No ecrã, desfilam imagens do Afeganistão mostrando aglomerações de homens hirsutos que, não fossem as modernas armas que carregam, julgaríamos serem personagens de um filme sobre tempos remotos e angustiamo-nos com os relatos sobre a forma como as mulheres são destratadas naquele país. E vemo-las, apenas vultos negros sem rosto, algumas com os seus bebés adormecidos nos braços, sem suspeitar que aqueles braços não são, afinal, refúgio garantido, apenas porque são braços de mulher. Os homens, legitimados pela lei da religião, feita à medida dos seus desejos, desposam-nas ainda meninas, usam-nas, calam-lhes a voz, proíbem-lhes o riso, aniquilam-lhes a dignidade e condenam-nas à morte pública ou ao aprisionamento, sabe-se lá com quanto sofrimento ou resignação, dentro das suas próprias paredes. Dirigimos uma prece para que outro discernimento acorde naqueles opressores e suspiramos de alívio por habitarmos um contexto cultural distinto.

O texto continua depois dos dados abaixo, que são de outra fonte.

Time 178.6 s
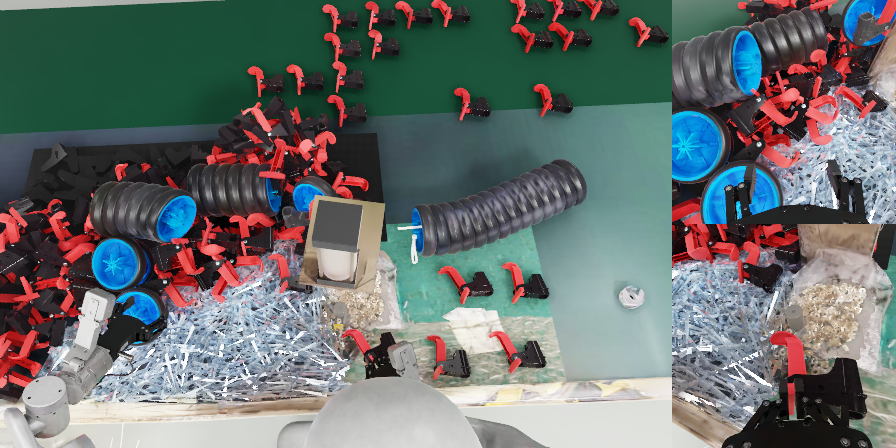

O noticiário muda o foco para a realidade nacional e dá conta da prisão de um homem pelo homicídio da ex-companheira cujas várias queixas às autoridades não conseguiram evitar o desfecho mais dramático. Outro, um amante enciumado, invadiu o local de trabalho da amada e desferiu-lhe uns quantos tiros, indiferente à presença das colegas e clientes que, atemorizadas e perplexas, assistem ao destempero. Sentia-se traído e no direito de lavar a sua honra. Um idoso ficou proibido de se aproximar da casa da mulher com quem estrategicamente se consorciara para poder abusar sexualmente da sua neta, de sete ou oito anos. — Ela provocava-o — disse ele. A avó da menina afirma-se disposta a perdoá-lo.

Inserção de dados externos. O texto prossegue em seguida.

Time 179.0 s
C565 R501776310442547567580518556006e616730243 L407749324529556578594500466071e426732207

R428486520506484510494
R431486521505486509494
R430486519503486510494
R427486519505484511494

Podíamos pensar serem atitudes de gente inculta, criada sob perspetivas relacionais obsoletas. Logo vemos, porém, que não é assim. Uma jovem de vinte anos foi violentada e torturada pelo namorado, também ele jovem, que tudo filmou e enviou ao amigo que cria ser seu rival. Apesar das ameaças e chantagem, a rapariga teve lucidez e coragem para apresentar queixa, que desta vez, foi ouvida e o agressor condenado.

Neste caso, houve denúncia, mas, com frequência, ela é calada. Recordo, por exemplo, a história de uma mulher que viveu, décadas, acorrentada dentro de um barraco de tábuas ralas, no fundo do quintal, alimentada com restos e ossos, sujeita ao frio, ao calor e a satisfazer as fantasias do marido, homem cruel que se comprazia a fazê-la sofrer. Dizia a notícia, que, de vez em quando, a desacorrentava para que se vestisse a fim de irem ao restaurante. Ali chegados, deixava-a na rua, devidamente ameaçada, enquanto ele se refastelava com a refeição. Porque nunca gritou ela? Porque nunca pediu auxílio? Por medo, por descrença na proteção da sociedade e das suas instituições ou por anulação da própria identidade, como se vivesse tolhida dentro de uma burca invisível que a desumanizou?

Ponho-me a pensar que, apesar de não usarmos burca, podermos rir e andar na rua, há, entre nós, mulheres quase tão vítimas quanto as afegãs. Cá, como lá, a violência e o abuso são repugnantes. Porém, cá, como lá, há sempre quem forje uma razão para os justificar: o ciúme, a honra, a vingança, a paixão, a religião, a tradição, ou outra coisa qualquer. Quanto caminho precisaremos ainda percorrer até que o respeito pelo outro seja universal?

Para já, suspiramos de tristeza e dirigimos uma prece para que outro discernimento acorde, também entre nós.